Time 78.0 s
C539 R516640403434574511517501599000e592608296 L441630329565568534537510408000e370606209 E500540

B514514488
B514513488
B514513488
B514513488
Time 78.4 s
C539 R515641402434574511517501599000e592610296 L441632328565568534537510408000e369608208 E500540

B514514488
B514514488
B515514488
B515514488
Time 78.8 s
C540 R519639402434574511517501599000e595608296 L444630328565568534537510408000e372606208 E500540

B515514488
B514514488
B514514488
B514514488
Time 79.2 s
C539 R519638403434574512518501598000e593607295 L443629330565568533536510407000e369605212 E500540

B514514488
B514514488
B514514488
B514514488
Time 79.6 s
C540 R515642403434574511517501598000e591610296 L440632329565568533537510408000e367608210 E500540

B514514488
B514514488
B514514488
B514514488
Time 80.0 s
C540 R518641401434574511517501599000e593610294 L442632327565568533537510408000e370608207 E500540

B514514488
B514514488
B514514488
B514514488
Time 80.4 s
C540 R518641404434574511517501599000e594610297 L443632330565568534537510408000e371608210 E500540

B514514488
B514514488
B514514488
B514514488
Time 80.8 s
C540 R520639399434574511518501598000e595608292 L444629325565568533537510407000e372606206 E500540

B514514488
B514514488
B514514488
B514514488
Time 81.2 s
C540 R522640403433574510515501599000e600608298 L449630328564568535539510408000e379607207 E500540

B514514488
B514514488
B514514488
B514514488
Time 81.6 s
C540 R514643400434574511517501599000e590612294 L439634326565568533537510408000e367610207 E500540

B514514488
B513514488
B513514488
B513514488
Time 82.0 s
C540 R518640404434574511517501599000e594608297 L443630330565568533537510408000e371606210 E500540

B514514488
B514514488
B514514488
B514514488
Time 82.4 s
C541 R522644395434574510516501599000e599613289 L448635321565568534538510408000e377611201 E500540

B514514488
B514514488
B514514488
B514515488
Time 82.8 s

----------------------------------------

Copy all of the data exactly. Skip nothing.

Time 78.0 s
C539 R516640403434574511517501599000e592608296 L441630329565568534537510408000e370606209 E500540

B514514488
B514513488
B514513488
B514513488
Time 78.4 s
C539 R515641402434574511517501599000e592610296 L441632328565568534537510408000e369608208 E500540

B514514488
B514514488
B515514488
B515514488
Time 78.8 s
C540 R519639402434574511517501599000e595608296 L444630328565568534537510408000e372606208 E500540

B515514488
B514514488
B514514488
B514514488
Time 79.2 s
C539 R519638403434574512518501598000e593607295 L443629330565568533536510407000e369605212 E500540

B514514488
B514514488
B514514488
B514514488
Time 79.6 s
C540 R515642403434574511517501598000e591610296 L440632329565568533537510408000e367608210 E500540

B514514488
B514514488
B514514488
B514514488
Time 80.0 s
C540 R518641401434574511517501599000e593610294 L442632327565568533537510408000e370608207 E500540

B514514488
B514514488
B514514488
B514514488
Time 80.4 s
C540 R518641404434574511517501599000e594610297 L443632330565568534537510408000e371608210 E500540

B514514488
B514514488
B514514488
B514514488
Time 80.8 s
C540 R520639399434574511518501598000e595608292 L444629325565568533537510407000e372606206 E500540

B514514488
B514514488
B514514488
B514514488
Time 81.2 s
C540 R522640403433574510515501599000e600608298 L449630328564568535539510408000e379607207 E500540

B514514488
B514514488
B514514488
B514514488
Time 81.6 s
C540 R514643400434574511517501599000e590612294 L439634326565568533537510408000e367610207 E500540

B514514488
B513514488
B513514488
B513514488
Time 82.0 s
C540 R518640404434574511517501599000e594608297 L443630330565568533537510408000e371606210 E500540

B514514488
B514514488
B514514488
B514514488
Time 82.4 s
C541 R522644395434574510516501599000e599613289 L448635321565568534538510408000e377611201 E500540

B514514488
B514514488
B514514488
B514515488
Time 82.8 s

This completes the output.